Von VW-RedaktionTagesaktuelle Informationen und Neuigkeiten aus der Versicherungsbranche. Alle Nachrichten des Tagesreports auch als Newsletter abonnierbar.
Die holländische Aegon baut ihre Schlagkraft im spanischen Bankenvertrieb deutlich aus. Gerade hat sie eine Ausweitung ihrer strategischen Allianz mit der Banco Santander in Spanien bekannt gegeben. Künftig werden auch über die Filialen der Santander-Tochter Banco Popular Policen der Aegon verkauft. Die Allianz verliert mit der Banco Popular einen wichtigen strategischen Partner.

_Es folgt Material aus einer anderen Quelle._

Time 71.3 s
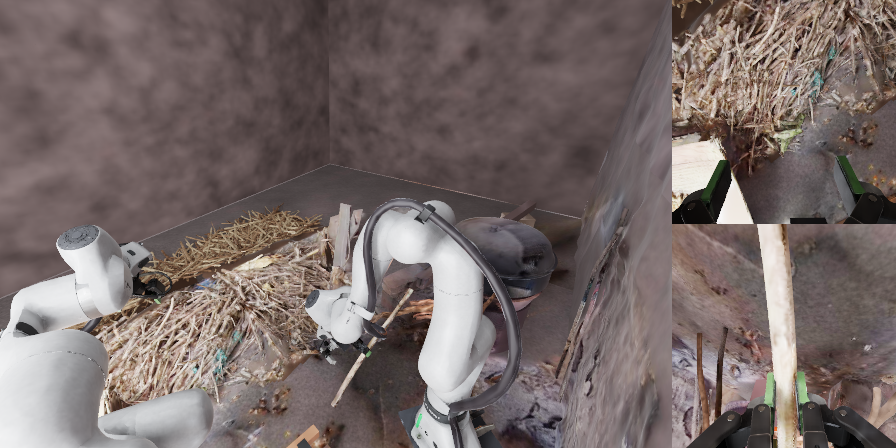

Die Ausweitung der strategischen Allianz sieht den Verkauf von Policen in der Risikolebensversicherung und spezifischen Zweigen der Nichtlebensversicherung über die Filialen der Banco Popular vor. Die Banco Santander hatte die in finanzielle Schieflage geratene Banco Popular in 2017 für einen symbolischen Preis von einem Euro übernommen. Die Aegon zahlt an die Banco Santander für die Erweiterung der Partnerschaft einen Festpreis von 215 Mio. Euro. Hinzu kommt ein variabler Betrag von 75 Mio. Euro, der an die Erfüllung von Geschäftszielen in den kommenden fünf Jahren gebunden ist.
"Ich bin hoch zufrieden mit der Erweiterung unserer existierenden Partnerschaft mit der Banco Santander, durch die wir Zugang zu weiteren vier Millionen Kunden in Spanien bekommen", sagt der CEO der Aegon, Alex Wynaendts. Das strategische Bündnis mit der Banco Santander existiert bereits seit 2012. Der Aegon hat der Policenverkauf über deren Bankschalter nach eigenen Angaben im Zeitraum von 2014-2017 ein durchschnittliches jährliches Wachstum der Bruttoprämien von zwölf Prozent beschert. In der spanischen Assekuranz werden 73 Prozent der Policen in der Lebensversicherung und 13 Prozent in der Nichtlebensversicherung über die Bankschalter verkauft.
Die Transaktion zwischen der Aegon und der Banco Santander muss noch eine Reihe von rechtlichen Hürden nehmen. "Die endgültigen Details der Transaktion stehen noch unter dem Vorbehalt der Due Diligence, der Genehmigungen der Aufsichtsbehörden, einer Reihe anderer Bedingungen und der Beendigung bestehender Allfinanzbündnisse der Banco Popular", heißt es von der Aegon. Beim letzten Punkt geht es um das langjährige strategische Bündnis zwischen dem ehemals fünftgrößten Kreditinstitut Spaniens Banco Popular und der spanischen Allianz-Tochter Allianz Seguros.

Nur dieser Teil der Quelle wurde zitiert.